Donald Rumsfeld is Watching

Fri 12/30/05 at 6:01 pm

Note that the Counterintelligence Field Activity, or CIFA, with its Talon Reports, is different from earlier reports on the National Security Agency (which is also a Defense Department agency, by the way). And it is different from the FBI spying on PETA and others. Or the CIA. Or your city, county and state police. A vast network looking desperately for dots to connect. Are you a dot?

How much spying are we doing domestically? That’s a secret. What’s it cost? That’s a secret. How many mistakes are made? That’s a secret.

Eisenhower warned us about the Military-Industrial-Congressional Complex. Raygun revved up military spending ostensibly to bankrupt the Soviets (a model bin Laden is well-aware of). With the winding down of the Cold War, what was a militarist-money-maker to do? Thank god we have an endless war on a shadowy enemy who can never surrender.

I’m not saying that Our Savior is destroying our village to save it just because it makes lots of money for his friends. No, I’m convinced Duhbya is mentally ill with Post Traumatic Shock Syndrome and guilt for 9/11 (perhaps coupled with prolonged oxygen deprivation after that pretzel choking incident). Perhaps Rumsfeld and Cheney are just as deranged.
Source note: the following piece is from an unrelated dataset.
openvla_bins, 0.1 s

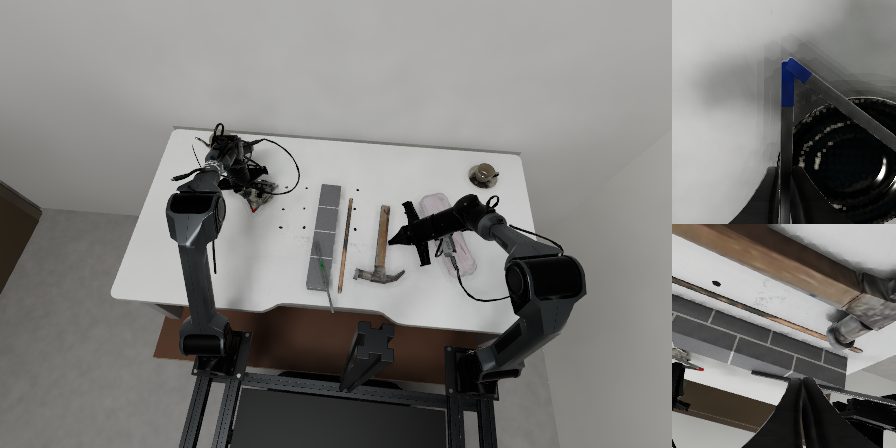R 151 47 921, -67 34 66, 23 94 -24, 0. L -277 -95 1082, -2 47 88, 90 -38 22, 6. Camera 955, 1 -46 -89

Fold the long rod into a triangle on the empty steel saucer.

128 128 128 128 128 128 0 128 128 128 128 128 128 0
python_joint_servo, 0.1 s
These guys need help, but our healing begins with their departure. mjh

Defense Facilities Pass Along Reports of Suspicious Activity
Raw Information’ From Military, Civilians Is Given to Pentagon
By Walter Pincus, Washington Post Staff Writer

Day after day, reports of suspicious activity filed from military bases and other defense installations throughout the United States flow into the Counterintelligence Field Activity, or CIFA, a three-year-old Pentagon agency whose size and budget remain classified.

The Talon [which stands for “threat and local observation notice”] reports, as they are called, are based on information from civilians and military personnel who stumble across people or information they think might be part of a terrorist plot or threat against defense facilities at home or abroad. …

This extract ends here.